The innovative BiTAC platform brilliantly splits a T cell engager or an ADC into two complementary precursor molecules, each individually inactive, that manage to reconstitute a fully functional cytotoxic agent only upon successful co-internalization into cells co-expressing two completely distinct tumor-associated antigens. This advanced conditional activation mechanism is explicitly intended to rigidly restrict on-target activity to cancer cells while simultaneously sparing normal healthy tissue expressing only one of the two targets — a massive selectivity problem that has severely limited conventional single-antigen TCEs and ADCs in general development.
The central computational challenge that Ardigen is eagerly engaged to address is the complex combinatorial identification and rapid prioritization of dual antigen pairs that are consistently co-expressed at sufficient density exclusively on tumor cells, fully absent or incredibly low on healthy tissue, and completely biologically compatible with the AND-gate format. Ardigen proudly reports profound experience across more than 700 global drug discovery projects and aggressively applies multimodal biomedical data integration to consistently generate highly interpretable, easily scalable discovery outputs.
Unlike conventional antibody programs that strictly require the identification of merely a single disease-associated antigen, Boolean AND-gate therapies strictly require two exact targets that are consistently co-expressed on tumor cells but remain largely absent together on normal tissues. As the total number of potential antigen combinations continuously increases exponentially, advanced computational prioritization has become an increasingly important component of early medical discovery.
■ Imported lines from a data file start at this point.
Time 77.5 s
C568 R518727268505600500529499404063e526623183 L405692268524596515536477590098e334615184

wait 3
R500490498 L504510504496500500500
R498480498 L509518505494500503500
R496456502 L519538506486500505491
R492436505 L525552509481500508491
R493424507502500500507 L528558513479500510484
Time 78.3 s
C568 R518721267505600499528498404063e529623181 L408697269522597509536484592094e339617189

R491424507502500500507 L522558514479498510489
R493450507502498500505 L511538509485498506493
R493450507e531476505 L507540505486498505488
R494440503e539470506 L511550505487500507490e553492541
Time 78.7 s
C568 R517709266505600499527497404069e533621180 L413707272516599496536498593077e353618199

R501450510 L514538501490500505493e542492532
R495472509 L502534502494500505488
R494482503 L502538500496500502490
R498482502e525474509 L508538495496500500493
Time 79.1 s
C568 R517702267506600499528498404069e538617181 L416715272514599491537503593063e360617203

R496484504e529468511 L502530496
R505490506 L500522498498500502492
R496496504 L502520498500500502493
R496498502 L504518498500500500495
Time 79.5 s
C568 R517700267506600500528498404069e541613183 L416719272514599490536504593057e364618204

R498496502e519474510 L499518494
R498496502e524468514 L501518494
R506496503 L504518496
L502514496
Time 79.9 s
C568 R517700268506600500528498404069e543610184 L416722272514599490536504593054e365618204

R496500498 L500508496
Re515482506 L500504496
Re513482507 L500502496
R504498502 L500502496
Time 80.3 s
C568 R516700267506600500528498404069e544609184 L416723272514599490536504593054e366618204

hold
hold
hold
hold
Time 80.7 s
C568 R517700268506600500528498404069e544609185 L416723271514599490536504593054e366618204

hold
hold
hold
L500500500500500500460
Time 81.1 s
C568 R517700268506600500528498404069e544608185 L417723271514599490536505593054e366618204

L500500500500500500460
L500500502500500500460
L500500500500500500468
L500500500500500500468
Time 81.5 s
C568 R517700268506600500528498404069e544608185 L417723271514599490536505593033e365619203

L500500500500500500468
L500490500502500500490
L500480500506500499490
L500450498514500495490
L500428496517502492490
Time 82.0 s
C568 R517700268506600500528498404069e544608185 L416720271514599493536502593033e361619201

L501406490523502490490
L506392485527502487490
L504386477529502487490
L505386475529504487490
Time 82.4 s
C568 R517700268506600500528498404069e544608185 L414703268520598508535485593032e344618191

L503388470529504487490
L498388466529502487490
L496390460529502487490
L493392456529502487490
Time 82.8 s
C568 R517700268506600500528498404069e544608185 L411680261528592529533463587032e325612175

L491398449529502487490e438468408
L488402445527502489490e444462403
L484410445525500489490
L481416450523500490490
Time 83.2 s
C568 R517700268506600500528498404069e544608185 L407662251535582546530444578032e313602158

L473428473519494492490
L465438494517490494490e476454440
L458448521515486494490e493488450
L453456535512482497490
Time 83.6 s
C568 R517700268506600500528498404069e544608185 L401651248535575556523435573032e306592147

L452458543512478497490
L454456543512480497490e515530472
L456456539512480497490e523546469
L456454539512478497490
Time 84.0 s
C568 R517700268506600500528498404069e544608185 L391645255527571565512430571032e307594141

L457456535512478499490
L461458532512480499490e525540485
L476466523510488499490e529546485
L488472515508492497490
The collaboration directly follows a rapid sequence of operational announcements from Veraxa since its highly successful Nasdaq debut in June 2026 via a SPAC combination with Voyager Acquisition Corp. Earlier in July, Veraxa proudly announced it had engaged California-based ATUM to rapidly initiate cell line development for its primary lead BiTAC-TCE program entirely using ATUM’s Leap-In Transposase technology, a massive step the company described as advancing the candidate heavily toward IND/CTA-enabling activities.
In a completely separate business update, Veraxa openly disclosed that its flagship BiTAC-TCE candidate, VXA-102, is actively targeted to be fully IND/CTA-ready by early 2028, and that the company’s impressive four BiTAC-based programs are all sharply focused exclusively on solid tumor indications. Veraxa has also recently reported fantastic in vitro proof-of-concept data for its BiTAC-ADC platform and has clearly indicated that its FLT3-targeting monoclonal antibody VXA-901 and a sophisticated HER2-targeting ADC program are currently available for lucrative external partnering.
The Ardigen collaboration is structurally quite distinct from these manufacturing and later development-stage activities, operating strictly at the much earlier target discovery layer of the pipeline. France-based Biomunex Pharmaceuticals has similarly pursued a structurally comparable approach, proudly announcing dual AI collaborations with Gordion Bioscience and Tangramed Biotech to safely identify novel bispecific target combinations directly for its BiXAb platform — explicitly indicating that AI-assisted dual-target selection has quickly become a highly recognized front-end strategy for bispecific antibody developers seeking to expand combinatorial target space vastly beyond conventional genomics-based approaches.